Tracy's trading application contains a section showing the latest announcements. It's always up-to-date because the announcements are streamed directly from the server. Suddenly, an important announcement appears, which triggers her to issue a new trade. The trade occurs with a new XMLHttpRequest, so the announcement stream continues unaffected.

6.4.2. Problem

How can the server initiate communication with the browser?

6.4.3. Forces

The state of many Ajax Apps is inherently volatile. Changes can come from other users, external news and data, completion of complex calculations, and triggers based on the current time and date.
HTTP connections can only be created within the browser. When a state change occurs, there's no way for a server to create a physical connection to notify any interested client.

6.4.4. Solution

Stream server data in the response of a long-lived HTTP connection. Most web services do some processing, send back a response, and immediately exit. But in this pattern, they keep the connection open by running a long loop. The server script uses event registration or some other technique to detect any state changes. As soon as a state change occurs, it pushes new data to the outgoing stream and flushes it, but doesn't actually close it. Meanwhile, the browser must ensure the user interface reflects the new data. This pattern discusses a couple of techniques for Streaming HTTP, which I refer to as "page streaming" and "service streaming."

Is it Practical?

Note that this pattern, though it's used in production systems, remains somewhat experimental, especially the service-streaming variant. There are issues of feasibility, scaleability, and browser portability. One particular gotcha is the effect of proxies. Sometimes, a proxy sitting somewhere between server and browser will buffer responses, an unfortunate optimization that prevents real-time data from flowing into the browser. Even worse, some proxies will, with the best of intentions, take it upon themselves to close the connection after an idle period. Another issue is server performance, given the number of persistent connections that must be handled.
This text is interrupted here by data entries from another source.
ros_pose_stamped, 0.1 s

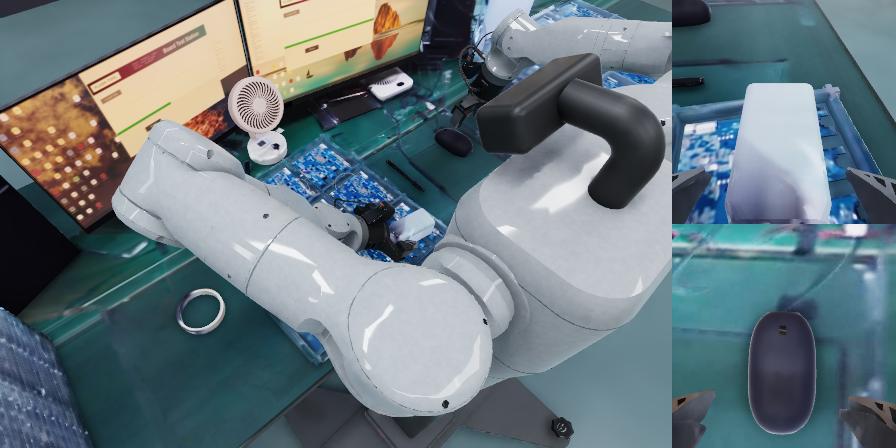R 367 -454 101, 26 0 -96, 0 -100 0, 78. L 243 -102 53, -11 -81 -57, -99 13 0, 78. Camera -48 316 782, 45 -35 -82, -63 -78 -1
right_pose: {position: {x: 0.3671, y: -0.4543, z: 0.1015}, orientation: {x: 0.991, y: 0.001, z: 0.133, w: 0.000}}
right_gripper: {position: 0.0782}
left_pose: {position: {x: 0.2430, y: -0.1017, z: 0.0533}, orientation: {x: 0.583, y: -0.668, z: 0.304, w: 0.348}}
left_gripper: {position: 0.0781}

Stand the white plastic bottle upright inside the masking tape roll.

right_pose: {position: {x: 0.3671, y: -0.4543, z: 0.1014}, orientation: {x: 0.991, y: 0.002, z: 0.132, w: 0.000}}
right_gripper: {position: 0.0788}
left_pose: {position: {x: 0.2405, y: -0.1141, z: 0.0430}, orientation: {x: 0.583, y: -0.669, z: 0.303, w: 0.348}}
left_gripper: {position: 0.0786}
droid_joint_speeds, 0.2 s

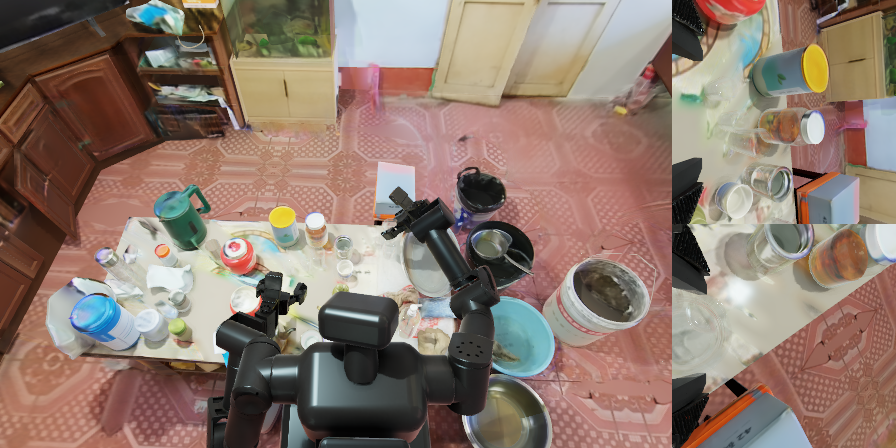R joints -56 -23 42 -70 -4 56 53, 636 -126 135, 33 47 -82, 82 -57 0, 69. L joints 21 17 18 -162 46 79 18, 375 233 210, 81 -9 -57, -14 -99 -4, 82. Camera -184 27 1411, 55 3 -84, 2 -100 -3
HTTP Streaming works best when you can control factors such as the web server, the network, and even the browser where possible. Scaleability is often over-emphasized, so streaming might be practical on more systems than one might expect. Furthermore, some modern servers (e.g., Twisted, at http://twistedmatrix.com/) are being developed with streaming-style architecture in mind and are able to maintain many long-lived connections.

Page streaming involves streaming the original page response (Figure 6-10). Here, the server immediately outputs an initial page and flushes the stream, but keeps it open. It then proceeds to alter it over time by outputting embedded scripts that manipulate the DOM. The browser's still officially writing the initial page out, so when it encounters a complete <script> tag, it will execute the script immediately. A simple demo is available at http://ajaxify.com/run/streaming/.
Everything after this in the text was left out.